Classe 9: Appareils et instruments optiques; Lunettes; Lunettes de protection; Verres de lunettes; Lentilles de contact; Lunettes de soleil; Cordons de lunettes; Étuis à lunettes; Étuis pour lunettes de soleil; Chaînettes de lunettes.
Classe 18: Cuir et imitations du cuir; Peaux d’animaux; Sacs de sport; Sacs de week-end; Sacs à livres; Dispositifs pour le transport d’animaux [sacs]; Sacs de voyage; Sacs à dos; Sacs à main; Valises; Porte-monnaie; Porte-documents; Sacs de paquetage; Filets à provisions en matières textiles; Sacs de plage; Sacs à provisions à roulettes; Sacs d’écoliers; Sacs-housses pour vêtements pour le voyage; Sangles à bagages; Coffrets à noix; Sacs pochettes; Sacs en kit; Valises à roulettes; Portefeuilles; Étuis pour cartes de crédit en cuir; Étuis pour clés; Porte-cartes de crédit; Trousses de toilette; Coffrets destinés à contenir des articles de toilette dits «vanity cases»; Parapluies; Parasols; Bâtons de marche; Fouets; Harnais; Colliers pour animaux; Harnais pour animaux; Sellerie.

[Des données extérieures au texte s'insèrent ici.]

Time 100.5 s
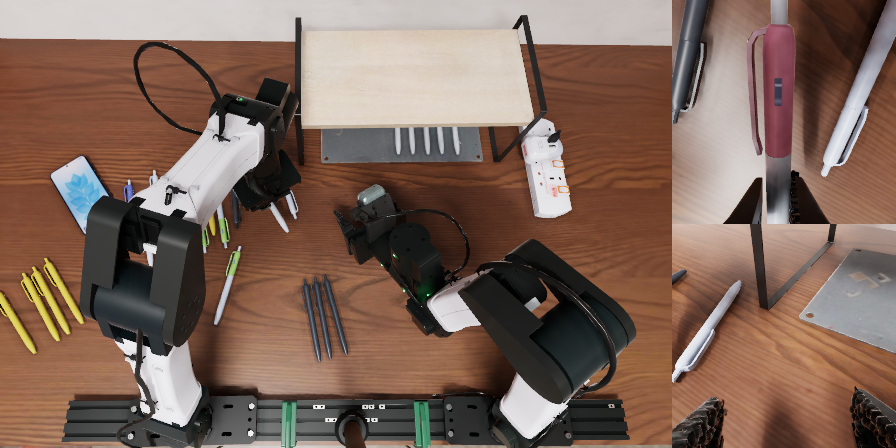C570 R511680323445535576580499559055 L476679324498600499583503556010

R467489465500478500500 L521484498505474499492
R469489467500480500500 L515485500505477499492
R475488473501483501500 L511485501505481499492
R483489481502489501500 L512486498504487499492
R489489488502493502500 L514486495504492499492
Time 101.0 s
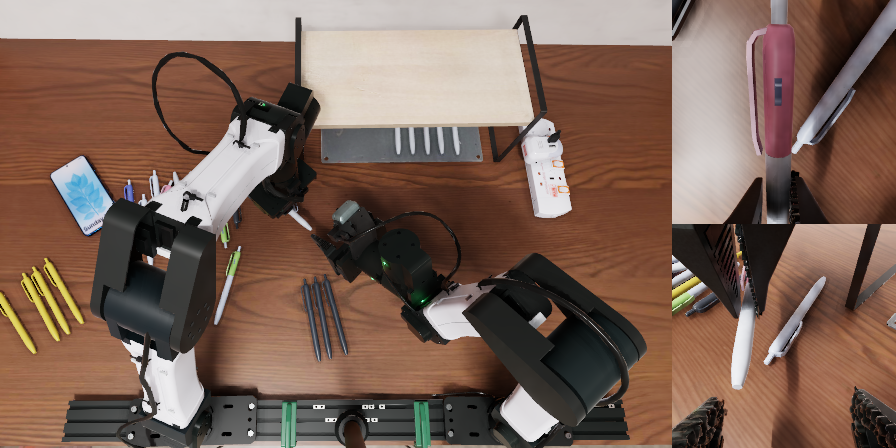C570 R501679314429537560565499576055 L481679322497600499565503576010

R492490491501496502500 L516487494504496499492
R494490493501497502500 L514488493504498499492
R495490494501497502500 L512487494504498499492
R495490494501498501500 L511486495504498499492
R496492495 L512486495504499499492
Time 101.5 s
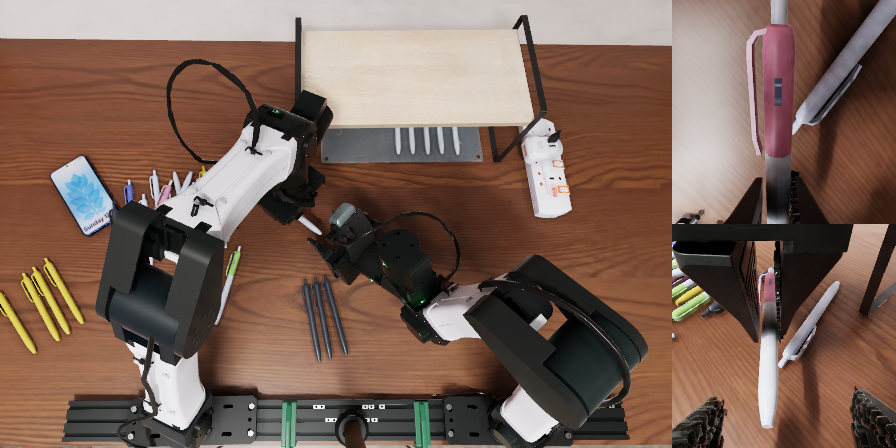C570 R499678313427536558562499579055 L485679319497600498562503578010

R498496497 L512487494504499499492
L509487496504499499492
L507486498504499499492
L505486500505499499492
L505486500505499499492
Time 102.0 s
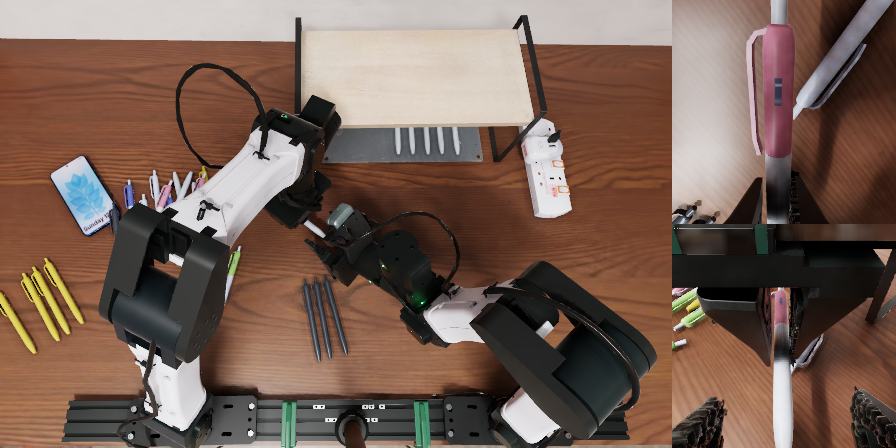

Classe 25: Vêtements pour hommes, femmes et enfants; Chemises; Tee-shirts à manches courtes; Polos; Hauts [vêtements]; Hauts en tricot; Sweat- shirts; Maquettes de réservoirs; Chandails; Chemisier; Jerseys
[vêtements]; Pulls à col roulé; Shorts; Bas de survêtement; Survêtements de gymnastique; Blazers; Manteaux de sport; Maillots de sport; Sèche-linges; Caleçons; Blue-jeans; Jupes; Robes; Robes de mariée; Costumes; Blouses; Combinaisons de jumelles; Gilets;
Décision sur l’opposition no B 3 110 510 page: 4De 10
Vestes; Combinaisons; Imperméables; Capes; Parkas; Ponchos; Maillots de bain; Bikinis; Caleçons de bain; Manteaux de gelée; Vêtements de pluie; Cagoules; Vêtements pour le ski; Justaucorps; Tenues de ballet; Vêtements de nuit; Pyjamas; Bain (peignoirs de -); Bonnets de douche; Chasubles; Sous-vêtements; Lingerie; Peignoirs; Kimonos; Vêtements de rasage; Corsets [gaines]; Boxer shorts; Ceintures en cuir [habillement]; Cravates; Chapeaux; Chapeaux en laine; Casquettes; Visières; Bandes de terre; Couvre-oreilles
[habillement]; Foulards; Châles; Manchettes [habillement]; Bavoirs en tissu; Chaussures; Chaussures de gymnastique; Baskets; Pompes
[chaussures]; Chaussettes pour orteils; Bas; Bonneterie; Souliers; Bottes; Chaussures de plage; Sandales; Chaussons; Gants
[habillement]; Bretelles; Layettes; Écharpes.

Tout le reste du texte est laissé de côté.